On another point, Orvieto and Seifer advise “…against interchanging or substituting innovator and biosimilar agents in clinical practice, and believe that the decision whether to use an innovator or a biosimilar product, should be reserved to the discretion of the treating physician”. Few would disagree that, today, precluding substitution among biologics by the pharmacist without the prescriber’s consent, should be advised.
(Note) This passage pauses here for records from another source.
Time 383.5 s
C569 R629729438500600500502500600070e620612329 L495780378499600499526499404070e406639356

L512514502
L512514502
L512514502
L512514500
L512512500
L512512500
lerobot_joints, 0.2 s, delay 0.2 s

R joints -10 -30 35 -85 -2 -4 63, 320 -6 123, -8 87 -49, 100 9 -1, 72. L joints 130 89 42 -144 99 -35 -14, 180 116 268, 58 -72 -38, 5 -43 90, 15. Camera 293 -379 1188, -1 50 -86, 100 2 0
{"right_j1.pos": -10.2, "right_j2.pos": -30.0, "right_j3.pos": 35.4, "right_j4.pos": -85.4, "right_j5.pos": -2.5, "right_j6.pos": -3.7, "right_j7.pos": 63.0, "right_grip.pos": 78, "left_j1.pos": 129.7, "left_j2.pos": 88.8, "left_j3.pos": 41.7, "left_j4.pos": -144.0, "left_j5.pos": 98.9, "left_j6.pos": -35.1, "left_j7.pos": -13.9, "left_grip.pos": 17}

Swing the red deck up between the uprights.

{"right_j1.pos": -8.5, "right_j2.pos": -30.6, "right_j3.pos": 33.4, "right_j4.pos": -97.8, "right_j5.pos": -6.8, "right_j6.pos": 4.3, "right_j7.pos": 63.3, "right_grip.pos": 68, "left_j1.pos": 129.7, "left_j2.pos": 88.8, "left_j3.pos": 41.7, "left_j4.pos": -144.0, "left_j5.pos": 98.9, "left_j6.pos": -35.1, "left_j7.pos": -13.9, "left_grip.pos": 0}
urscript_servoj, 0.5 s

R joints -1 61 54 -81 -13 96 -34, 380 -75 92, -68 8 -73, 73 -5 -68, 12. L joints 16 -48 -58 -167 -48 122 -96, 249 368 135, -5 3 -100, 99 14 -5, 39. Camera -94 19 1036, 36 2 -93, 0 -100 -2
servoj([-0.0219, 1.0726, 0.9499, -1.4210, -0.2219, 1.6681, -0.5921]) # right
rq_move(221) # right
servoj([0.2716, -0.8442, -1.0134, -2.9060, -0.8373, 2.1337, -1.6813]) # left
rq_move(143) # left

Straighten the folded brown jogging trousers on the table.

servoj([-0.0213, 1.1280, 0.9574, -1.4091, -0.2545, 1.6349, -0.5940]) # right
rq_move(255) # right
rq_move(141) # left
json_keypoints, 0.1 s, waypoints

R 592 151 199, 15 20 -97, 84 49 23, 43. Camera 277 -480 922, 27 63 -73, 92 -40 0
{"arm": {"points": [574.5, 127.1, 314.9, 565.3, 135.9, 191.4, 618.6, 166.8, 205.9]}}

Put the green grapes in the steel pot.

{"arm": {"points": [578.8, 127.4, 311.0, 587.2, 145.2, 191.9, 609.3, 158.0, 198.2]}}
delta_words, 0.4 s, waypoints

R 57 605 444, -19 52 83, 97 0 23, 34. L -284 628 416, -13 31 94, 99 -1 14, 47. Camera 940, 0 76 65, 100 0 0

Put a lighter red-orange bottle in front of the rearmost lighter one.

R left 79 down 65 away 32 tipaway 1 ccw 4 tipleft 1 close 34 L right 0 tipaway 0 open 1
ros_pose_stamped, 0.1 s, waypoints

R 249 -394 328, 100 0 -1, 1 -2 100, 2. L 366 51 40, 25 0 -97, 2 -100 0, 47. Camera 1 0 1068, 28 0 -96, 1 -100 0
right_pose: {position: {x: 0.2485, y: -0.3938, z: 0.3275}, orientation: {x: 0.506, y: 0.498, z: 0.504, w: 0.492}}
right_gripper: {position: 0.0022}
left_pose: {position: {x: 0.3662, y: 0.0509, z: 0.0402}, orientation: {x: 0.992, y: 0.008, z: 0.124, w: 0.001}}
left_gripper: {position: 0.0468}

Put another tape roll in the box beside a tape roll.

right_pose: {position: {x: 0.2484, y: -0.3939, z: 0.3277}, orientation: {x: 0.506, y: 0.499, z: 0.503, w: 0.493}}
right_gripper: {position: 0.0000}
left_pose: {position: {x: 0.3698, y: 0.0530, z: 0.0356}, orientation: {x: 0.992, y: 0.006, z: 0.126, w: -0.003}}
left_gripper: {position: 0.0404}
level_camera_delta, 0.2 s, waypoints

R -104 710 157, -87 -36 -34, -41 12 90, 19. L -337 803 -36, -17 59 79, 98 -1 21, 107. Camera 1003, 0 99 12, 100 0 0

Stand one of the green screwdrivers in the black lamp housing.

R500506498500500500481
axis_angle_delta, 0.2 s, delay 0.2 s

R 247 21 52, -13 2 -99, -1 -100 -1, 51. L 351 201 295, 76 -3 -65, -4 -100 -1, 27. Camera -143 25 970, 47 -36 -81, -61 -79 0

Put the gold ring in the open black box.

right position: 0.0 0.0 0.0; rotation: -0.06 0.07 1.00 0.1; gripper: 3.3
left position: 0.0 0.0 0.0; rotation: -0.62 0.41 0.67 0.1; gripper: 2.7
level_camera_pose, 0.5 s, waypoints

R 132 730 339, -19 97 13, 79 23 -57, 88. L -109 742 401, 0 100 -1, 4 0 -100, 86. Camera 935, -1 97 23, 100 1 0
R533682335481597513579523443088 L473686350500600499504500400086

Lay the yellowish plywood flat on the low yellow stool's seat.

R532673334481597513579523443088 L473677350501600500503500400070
On the contrary, a switch from an original reference product to its biosimilar counterpart, or vice-versa, under the treating physician’s surveillance, i.e. interchanging, as defined in Europe, is normally allowed. However, concerns have been raised over the magnitude of the safety of switching. In the light of the frequently practiced switch between different gonadotrophin preparations in assisted reproduction (so-called mixed FSH protocols), and the switching experience in other therapeutic areas among non-comparable original biologics, there is likely a very low risk associated to a change of prescription between two highly similar products in a given patient [8]. Accordingly, opposite to the author’s view that “…most health organizations do not consider biosimilar to be interchangeable with innovator product…”, an increasing number of organizations, acknowledge, and, in some cases recommend, that patients being administered the originator medicine, switch to the corresponding biosimilar even for highly complex biologicals used in long-term treatments [9-11].

Conclusions

The EMA paved the way in creating a regulatory framework for the development of biosimilars, whose scientific principles were later essentially reproduced by the World Health Organisation (WHO), and adopted in essence by reference regulatory bodies (including the United States' FDA). The biosimilar concept represents a shift of paradigm, which taken out of context, may raise concerns that could ultimately be detrimental to patients. Physicians and patients should be reassured that follitropin alfabearing biosimilars approved under the EMA standards provide a high quality alternative to original products [12]. Biosimilars bear essentially the same active substance as the reference product to which they are equivalent in quality, safety and efficacy, and with which they share the dose, and the route of administration for the same indications. Accordingly, in support of the rigor of the European regulatory framework, since the first biosimilar was launched in 2006, the number of reports on side effects, or on clinical consequences associated to immunogenicity, has not increased. In other words, in Europe there is no evidence of any particular therapeutic risk attributable specifically to the use of a biosimilar versus the originator. Therefore, Orvieto and Seifer’s assertion “(Biosimilars products and Gonal f®)… may still differ in strength, purity …” is an unproven claim, and there is no evidence to support that the risk-to-benefit balance of biosimilars exceeds that of original products. Contrarily, as stated by Weise et al. [2], from the EMA, “the risk for detection of new (serious) adverse effects after licensing is considered much lower for a biosimilar than for a biological containing a new or modified active substance”.